The potential M&A wave also faces timing questions. Are valuations peaking along with pandemic-driven usage, creating optimal exit windows? Or will behavioral health demand and telehealth adoption sustain at elevated levels, making current valuations reasonable rather than inflated? These questions influence both buyer willingness to pay and seller decisions about transaction timing.
Implications for the Behavioral Health Ecosystem
If large telehealth platforms like Amwell aggressively pursue behavioral health acquisitions, the impacts will ripple through the ecosystem in several ways.
Independent behavioral health telehealth platforms may face pressure to scale rapidly or seek acquisitions themselves before buyer attention shifts. The potential for lucrative exits could attract additional venture capital to the space, funding more startups and intensifying competition.
Traditional behavioral health providers could see increased competition from well-capitalized telehealth platforms with superior technology, marketing resources, and distribution through enterprise partnerships. This might accelerate provider adoption of telehealth and force investment in digital capabilities.
Patients could benefit from improved access as large platforms invest in expanding provider networks and improving user experiences. However, consolidation also risks reducing innovation as independent startups get absorbed into larger organizations with less entrepreneurial cultures.
Employers and health plans might welcome comprehensive platforms offering integrated medical and behavioral telehealth from single vendors, simplifying contracting and administration. But they also risk reduced negotiating leverage as consolidation creates larger, more powerful vendors.
Clinicians working for acquired platforms might gain from better compensation, benefits, and career development at larger organizations. However, they might also experience more bureaucracy and less autonomy than at entrepreneurial startups.
Looking Ahead
Schoenberg’s comments represent just one data point, but they come from the CEO of a major public telehealth company with capital and strategic motivation to expand beyond current capabilities. Whether Amwell completes a behavioral health acquisition in coming months remains to be seen, but the company’s exploration signals broader market dynamics around telebehavioral health consolidation.

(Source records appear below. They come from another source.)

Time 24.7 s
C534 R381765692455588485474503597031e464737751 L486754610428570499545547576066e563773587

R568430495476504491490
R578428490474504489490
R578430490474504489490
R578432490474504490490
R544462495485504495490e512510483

For behavioral health startups, the message is clear: large, well-capitalized strategic buyers are interested in the space and see long-term growth opportunities worth pursuing through M&A. This creates potential exit opportunities but also intensifies competitive pressure as larger players enter the market.

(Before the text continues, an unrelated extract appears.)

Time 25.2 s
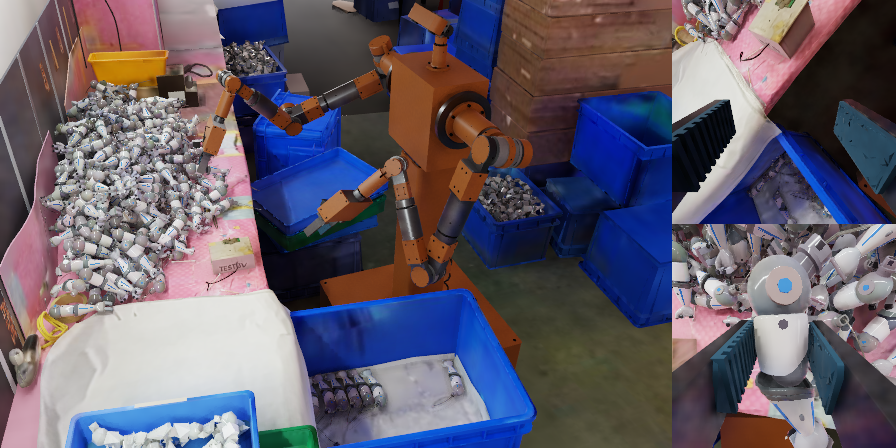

For the behavioral health field broadly, the entry of major telehealth platforms through acquisitions could accelerate virtual care adoption, improve technology sophistication, and expand access. However, it also raises questions about how consolidation affects innovation, competition, and whether corporate-owned platforms maintain the mission-driven focus that many behavioral health organizations prioritize.
As 2020 closes and the industry looks toward 2021, telebehavioral health appears poised for significant M&A activity. Amwell’s potential participation as a buyer represents just one piece of what could be a much larger consolidation wave reshaping how mental health and addiction services are delivered in an increasingly digital healthcare landscape.
Whether Schoenberg’s hint translates to actual deals—and what those deals might look like—will become clearer in coming months. For now, his comments serve as a public signal that behavioral health acquisition season may be opening, and companies with growth capital are shopping.